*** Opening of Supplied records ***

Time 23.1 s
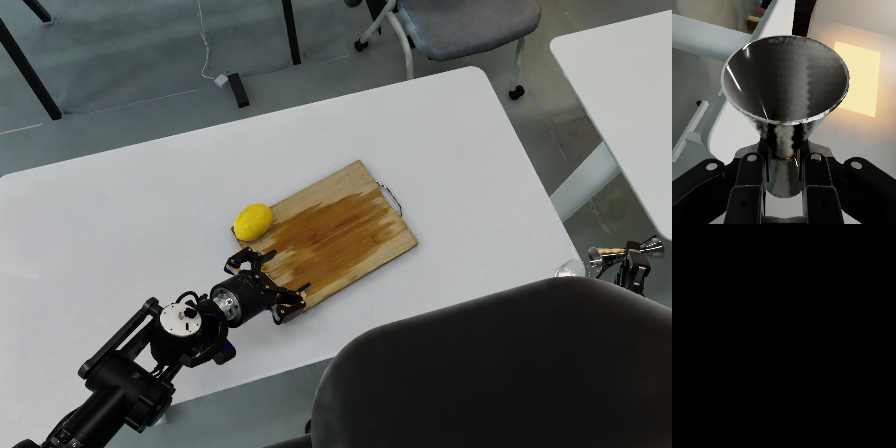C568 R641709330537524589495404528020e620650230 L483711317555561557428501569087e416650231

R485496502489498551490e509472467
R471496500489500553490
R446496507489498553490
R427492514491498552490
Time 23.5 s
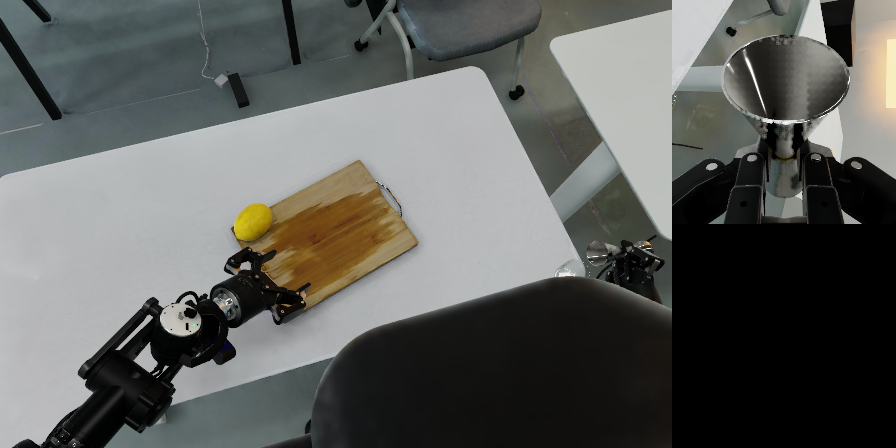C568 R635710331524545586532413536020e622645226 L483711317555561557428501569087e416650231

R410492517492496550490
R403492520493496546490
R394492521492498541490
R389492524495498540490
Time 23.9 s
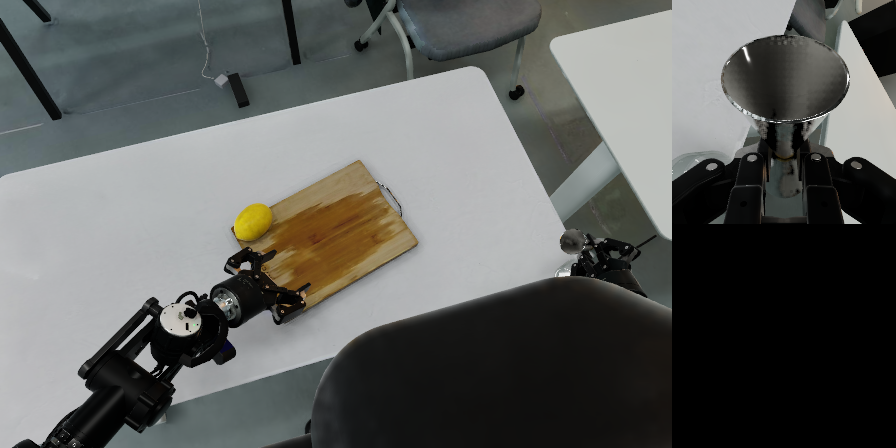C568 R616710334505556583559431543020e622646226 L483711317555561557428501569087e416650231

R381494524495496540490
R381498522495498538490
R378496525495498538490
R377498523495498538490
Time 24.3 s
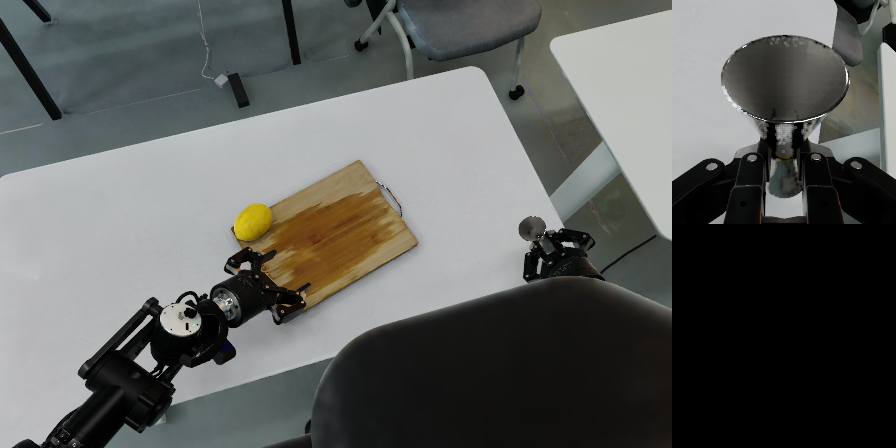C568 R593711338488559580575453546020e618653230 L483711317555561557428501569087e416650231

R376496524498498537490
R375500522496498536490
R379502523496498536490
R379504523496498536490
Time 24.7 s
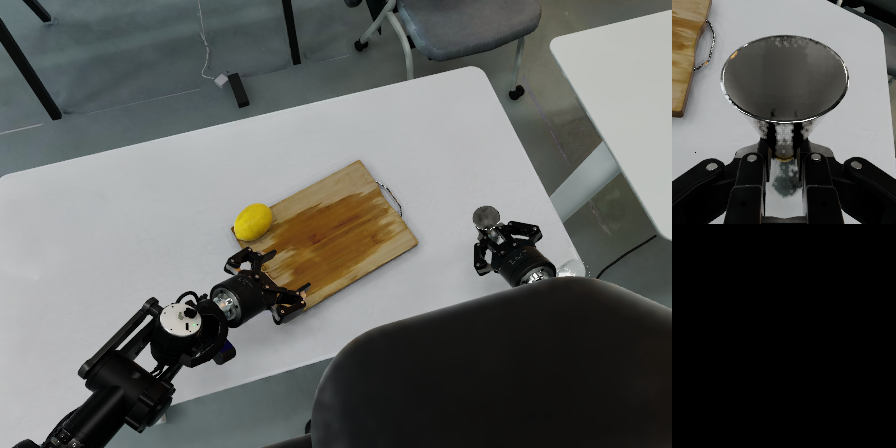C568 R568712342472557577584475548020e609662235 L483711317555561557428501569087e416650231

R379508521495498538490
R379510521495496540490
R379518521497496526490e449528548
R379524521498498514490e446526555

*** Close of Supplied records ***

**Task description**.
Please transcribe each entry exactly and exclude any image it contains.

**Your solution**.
Time 23.1 s
C568 R641709330537524589495404528020e620650230 L483711317555561557428501569087e416650231

R485496502489498551490e509472467
R471496500489500553490
R446496507489498553490
R427492514491498552490
Time 23.5 s
C568 R635710331524545586532413536020e622645226 L483711317555561557428501569087e416650231

R410492517492496550490
R403492520493496546490
R394492521492498541490
R389492524495498540490
Time 23.9 s
C568 R616710334505556583559431543020e622646226 L483711317555561557428501569087e416650231

R381494524495496540490
R381498522495498538490
R378496525495498538490
R377498523495498538490
Time 24.3 s
C568 R593711338488559580575453546020e618653230 L483711317555561557428501569087e416650231

R376496524498498537490
R375500522496498536490
R379502523496498536490
R379504523496498536490
Time 24.7 s
C568 R568712342472557577584475548020e609662235 L483711317555561557428501569087e416650231

R379508521495498538490
R379510521495496540490
R379518521497496526490e449528548
R379524521498498514490e446526555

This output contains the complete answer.